Les Monades Urbaines [Robert Silverberg]
L'auteur : Robert Silverberg est un écrivain américain, né à New York en janvier 1935. Auteur très prolifique, Les monades urbaines, paru en 1974, est son 15e roman.
L'histoire : En l'an 2381, la Terre porte soixante-dix milliards d'êtres humains dont la devise est : Croissez et multipliez. Ils habitent des tous de mille étages, les monades urbaines, et jouissent d'une totale liberté sexuelle. Ils ne quittent jamais leurs villes verticales et explorent rarement un autre étage que le leur. Ils vivent l'utopie, la promiscuité, le bonheur.
Qui en doute est malade. Qui est malade est soigné. Qui est incurable est exécuté.

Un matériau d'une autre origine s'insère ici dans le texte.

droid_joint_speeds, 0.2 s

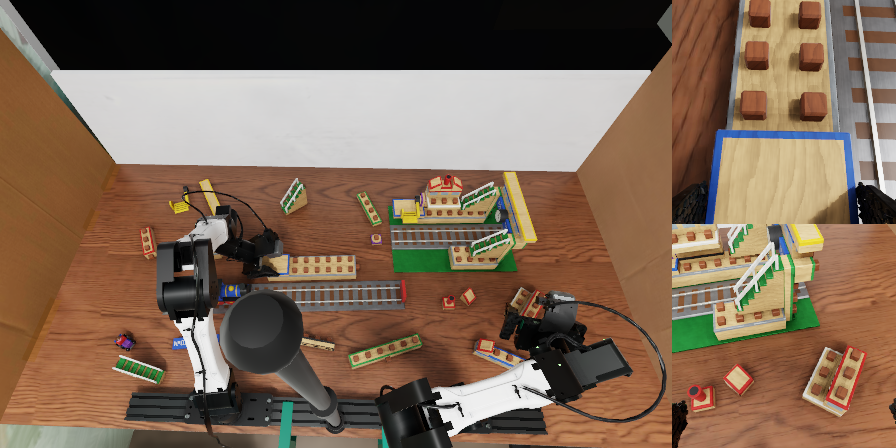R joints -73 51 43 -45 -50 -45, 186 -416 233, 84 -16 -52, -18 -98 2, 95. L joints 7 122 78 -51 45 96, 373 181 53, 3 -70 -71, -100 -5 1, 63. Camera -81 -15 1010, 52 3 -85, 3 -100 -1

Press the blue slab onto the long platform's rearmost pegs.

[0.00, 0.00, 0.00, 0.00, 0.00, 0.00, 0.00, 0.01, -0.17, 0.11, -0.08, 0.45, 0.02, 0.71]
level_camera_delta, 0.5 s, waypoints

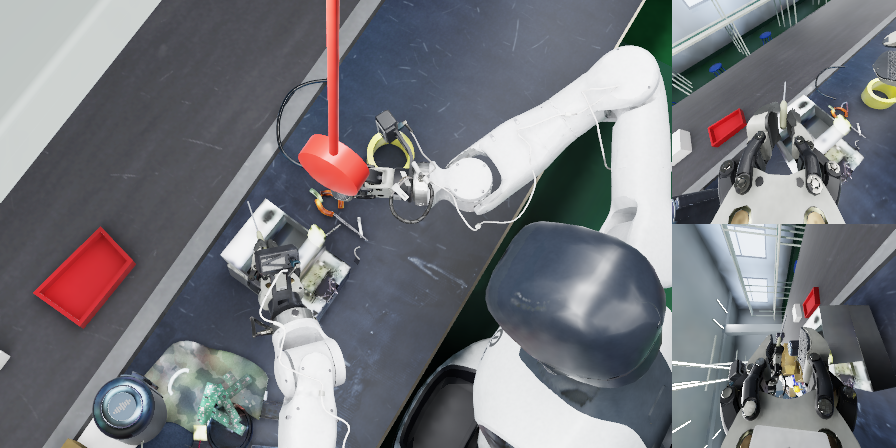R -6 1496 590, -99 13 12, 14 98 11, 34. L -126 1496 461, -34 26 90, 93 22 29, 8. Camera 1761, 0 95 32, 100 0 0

Micael, l'électronicien, rêve pourtant de la Terre du passé, de l'océan, de la nature qu'il a découverts à travers un film vieux d'un siècle. Il fuit.
Et Jason, l'historien, armé de son savoir contre tous les tabous anciens, redécouvre de son côté un sentiment proscrit, la jalousie.
Mon avis : Je me décide à lire un des grands classiques de la SF d'anticipation. Les Monades Urbaines n'est pas un récit monolithique mais une suite de nouvelles où les personnages et les idées se recoupent, se poursuivent. Le livre est court, les nouvelles également mais comme toutes ces récits courts des grands écrivains de SF, elles n'en sont que plus efficaces, la concision apportant une intensité implacable. Silverberg évoque donc le thème très moderne du futur de l'humanité alors que la population ne cesse de croître dans l'espace fini qu'est la Terre.
Tout d'abord un peu de philosophie wikipediaque : "Le mot « monade », qui relève de la métaphysique, signifie, étymologiquement, « unité » (μονάς monas). C'est l'Unité parfaite qui est le principe absolu. C'est l'unité suprême (l'Un, Dieu, le Principe des nombres), mais ce peut être aussi, à l'autre bout, l'unité minimale, l'élément spirituel minimal."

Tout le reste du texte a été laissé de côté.